İstanbul Valisi daha önce, “İşçiler işten atılma korkusuyla hasta hasta iş yerine gidiyor” diyerek, işçilerin salgına rağmen çalışmak zorunda olduğunu, işyerlerinin salgının merkez üssü olduğunu itiraf etmişti. Şimdi de kamuda esnek çalışmaya geçildiğini, sanayi havzalarında ise çalışma saati başlangıcının sabah 07.00 olarak belirlendiğini açıkladı. Bu kararın her kesimle istişare edilerek alındığını belirten Yerlikaya, mesai bitiş saatinin kapitalistlerin yetkisinde olduğunu söyleyerek, aslında kiminle istişare ettiğini ve kimin çıkarlarını savunduğunu da ortaya koydu.

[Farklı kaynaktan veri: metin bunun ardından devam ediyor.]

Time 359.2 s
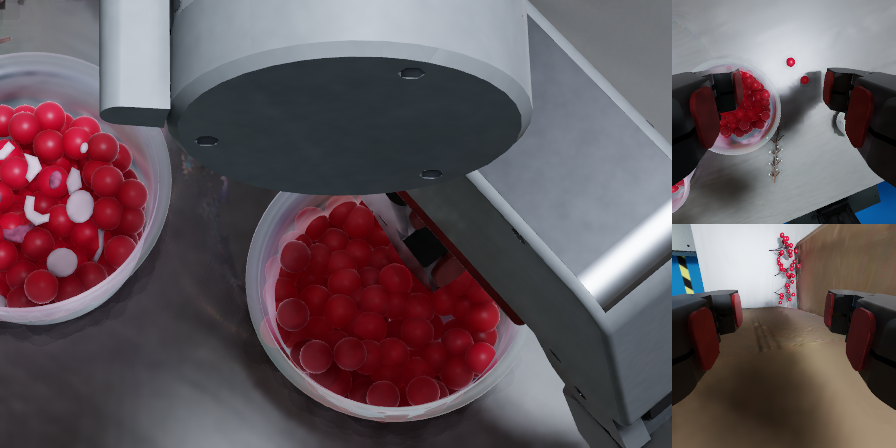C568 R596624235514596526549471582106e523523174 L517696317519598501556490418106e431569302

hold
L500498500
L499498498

“Esas sorun işçilerin sağlıklı olarak işyerlerine gidip gelebilmesi” diyen Yerlikaya, çalışma saatlerini esnekleştirerek, işçilerin sağlığını değil, onların “işyerine gidip gelmesini” düşündüklerini açığa vurdu. Kapitalistlerin gerekli önlemleri almaması yüzünden fabrikalar salgının merkezi haline gelmiştir. Dolayısıyla valinin öncelikle yapması gereken “işçilerin sağlığı” için işyerlerinde gerekli önlemlerin alınması sağlamaktır. Fakat onun ve devletin derdi sömürünün her koşulda artarak devam etmesi olduğu için, aldıkları karar da sömürüyü ağırlaştıracak esnek çalışma uygulaması oluyor.
Pandemi bahanesi ile oluşturulan esnek ve kuralsız çalışma rejimi, salgına karşı önlem adı altında, sermayenin çıkarları gözetilerek yaygınlaştırılıyor. Daha ağır bir sömürü ve kölelik anlamına gelen bu düzenlemeler, işçilerin sağlığını daha fazla tehdit ediyor.

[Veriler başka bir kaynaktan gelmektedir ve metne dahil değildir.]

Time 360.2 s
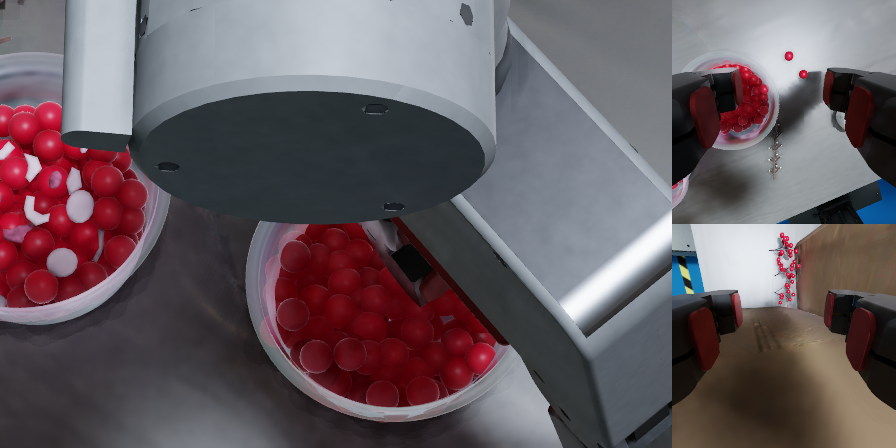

İşçilerin sağlığı için yapılması gereken, temel toplumsal ihtiyaçların karşılanması için zorunlu olmayan işkollarında üretime ara verilmesi, işçilerin hiçbir hak kaybı yaşamadan ücretli izine ayrılmalarıdır. Zorunlu işkollarında ise, çalışanların işe gidiş gelişleri ile beraber üretim alanlarında salgına karşı ciddi tedbirler alınmalı ve denetlenmelidir. İşe gidiş geliş saatleri esnek bırakılmamalı, tersine çalışma saatleri düşürülmelidir.

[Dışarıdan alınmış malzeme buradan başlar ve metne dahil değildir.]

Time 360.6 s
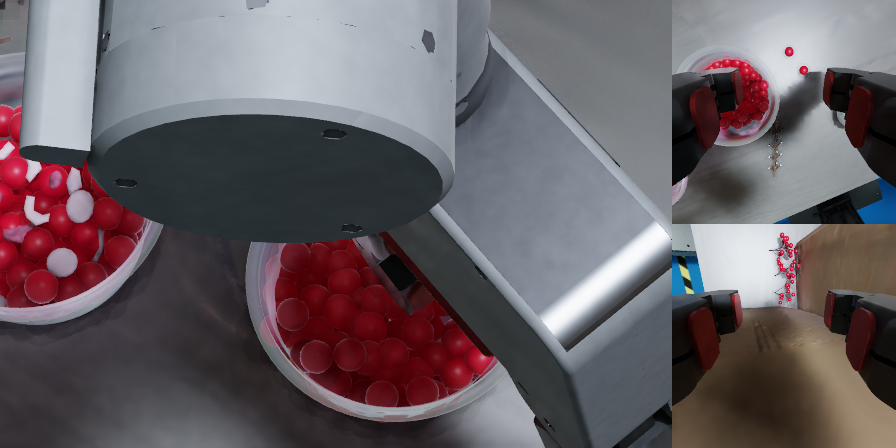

Sermaye ile ona hizmette sınır tanımayan AKP-MHP iktidarının salgının başından beri uyguladığı politikalar, işçi sınıfını daha ağır koşullara mahkum etmiştir. İşçiler sağlıklarını ve geleceklerini ancak örgütlü bir güç haline gelerek koruyabilirler. İnsanca çalışma ve yaşam koşulları ancak işçi sınıfının vereceği birleşik militan mücadele ile sağlanabilir.